Cosplay Your Fandom: A Cause to Play
In 1984, while attending the WorldCon (World Science Fiction Convention), a Japanese man by the name Nobuyuki Takahashi became intrigued by the Americans in costume and coined the phenomenon “cosplay”. Years later, we only know it as such and would never think to refer to it as anything but.
But, what is cosplay? Some laymen may compare it to Halloween, or Mardi Gras, but in all actuality it is much different than that – at least to the fans involved. While like Halloween or Mardi Gras it is a perfect excuse for attractive women to dress in scandalous attire, there’s more than just the superficial surface that meets the eye. Cosplay is almost entirely allocated to conventions of any sort – the majority of them being comic conventions, which may include WonderCon, ComikazeeCon, and of course the most well-known Comic-Con, which takes place in San Diego. People involved in Cosplay are usually very serious about the character they are portraying, most of them even going so far as to get into character, almost like street or theater performance.

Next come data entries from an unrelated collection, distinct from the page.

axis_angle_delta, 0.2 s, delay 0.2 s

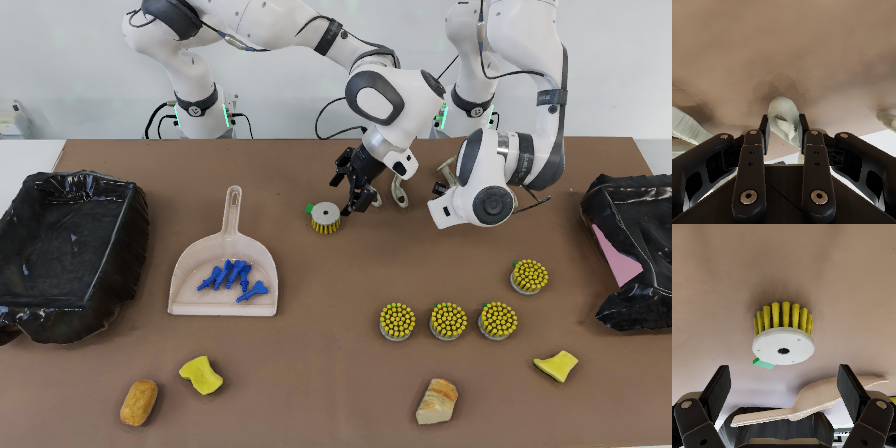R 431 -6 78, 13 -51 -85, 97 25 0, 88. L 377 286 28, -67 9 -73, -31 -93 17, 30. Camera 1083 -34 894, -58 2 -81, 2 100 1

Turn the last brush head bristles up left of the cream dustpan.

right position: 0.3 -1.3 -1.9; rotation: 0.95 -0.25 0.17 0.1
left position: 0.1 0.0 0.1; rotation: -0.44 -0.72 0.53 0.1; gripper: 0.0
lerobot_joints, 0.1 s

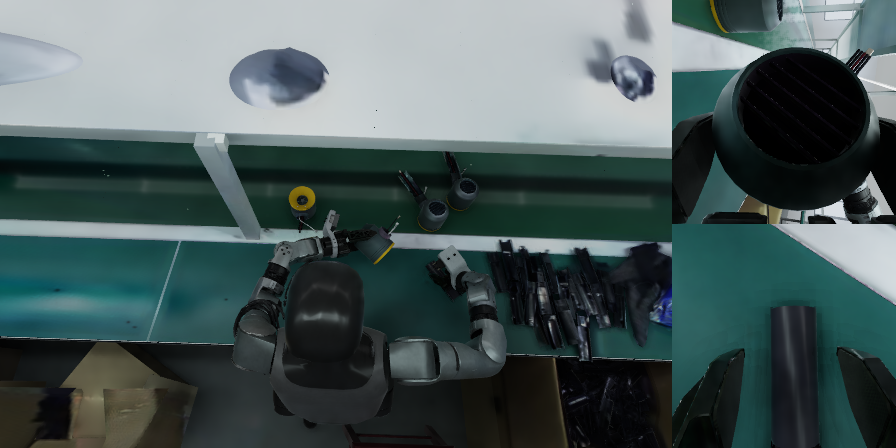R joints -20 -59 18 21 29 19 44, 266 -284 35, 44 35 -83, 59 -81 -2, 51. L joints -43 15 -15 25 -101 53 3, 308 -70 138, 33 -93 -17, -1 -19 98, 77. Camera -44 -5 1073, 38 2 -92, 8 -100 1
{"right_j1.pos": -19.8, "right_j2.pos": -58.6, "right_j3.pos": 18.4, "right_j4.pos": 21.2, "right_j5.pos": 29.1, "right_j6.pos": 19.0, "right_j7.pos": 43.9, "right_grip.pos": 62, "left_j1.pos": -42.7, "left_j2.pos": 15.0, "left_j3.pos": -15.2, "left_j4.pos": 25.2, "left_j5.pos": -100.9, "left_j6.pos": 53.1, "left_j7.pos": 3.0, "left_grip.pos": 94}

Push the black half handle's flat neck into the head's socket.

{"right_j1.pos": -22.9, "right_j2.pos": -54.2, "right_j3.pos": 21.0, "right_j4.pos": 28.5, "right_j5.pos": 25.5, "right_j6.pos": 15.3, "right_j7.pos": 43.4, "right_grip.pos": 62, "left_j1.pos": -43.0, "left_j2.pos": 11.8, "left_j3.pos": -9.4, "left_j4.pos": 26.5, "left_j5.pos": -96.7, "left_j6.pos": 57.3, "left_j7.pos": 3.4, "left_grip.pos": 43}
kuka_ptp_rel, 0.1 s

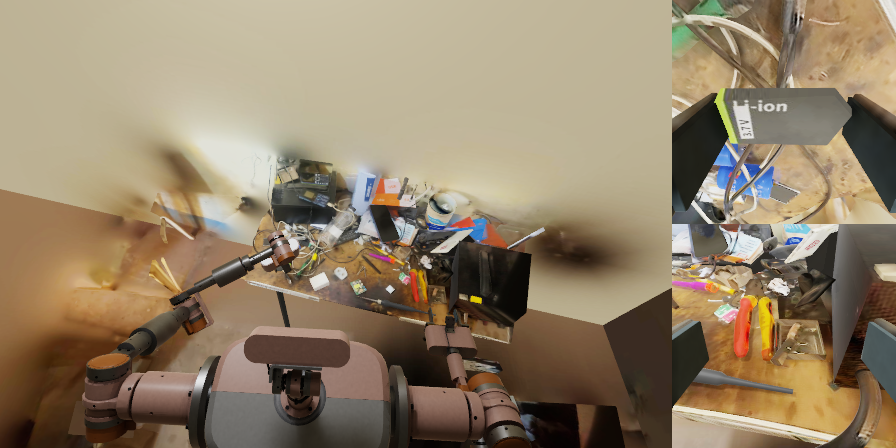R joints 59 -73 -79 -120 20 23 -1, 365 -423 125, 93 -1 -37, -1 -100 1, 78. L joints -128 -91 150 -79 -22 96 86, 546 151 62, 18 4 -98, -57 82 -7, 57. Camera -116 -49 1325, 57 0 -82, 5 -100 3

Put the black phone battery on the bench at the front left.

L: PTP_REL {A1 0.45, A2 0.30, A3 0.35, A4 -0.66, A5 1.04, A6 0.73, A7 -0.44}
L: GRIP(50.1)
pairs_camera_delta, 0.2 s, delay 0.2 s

While the fandom began in the United States, it really took off in Japan, earning not only its now legendary name there, but also branches of the culture, anime imitators being the biggest of the bunch.
A fun little fact for our readers, is that in the 1970s, there was so much nudity at some of the conventions – men and women alike “dressing up” (for lack of a better term) as characters, a “no costume is no costume” rule was established. Even still, arbitrators who are designated to oversee some of these conventions will periodically send people to change their outfits if they deem them “unfriendly” in the presence of families.
The rise of cosplay seems to be getting bigger, more elaborate – which also means it will inevitably become more expensive, too. While some outfits may only be in the ballpark of $100-300, others may be upwards of $3,000. Not a small price to pay for a few hours of falling into the world of make believe.
To those who are fans of this widespread fandom though, they do it with love, passion and not a shred of embarrassment – and why not? Falling into make believe is fun! After all, if I were to go to Comic-Con, you better believe I’d be looking for Batman.